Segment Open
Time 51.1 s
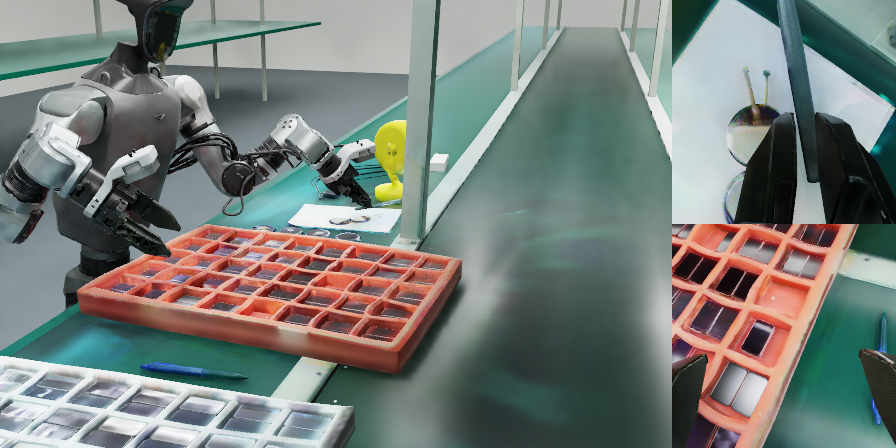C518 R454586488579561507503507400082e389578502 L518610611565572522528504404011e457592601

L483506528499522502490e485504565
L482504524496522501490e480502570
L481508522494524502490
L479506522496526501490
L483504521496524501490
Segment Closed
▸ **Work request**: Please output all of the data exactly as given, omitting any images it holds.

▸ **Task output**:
Time 51.1 s
C518 R454586488579561507503507400082e389578502 L518610611565572522528504404011e457592601

L483506528499522502490e485504565
L482504524496522501490e480502570
L481508522494524502490
L479506522496526501490
L483504521496524501490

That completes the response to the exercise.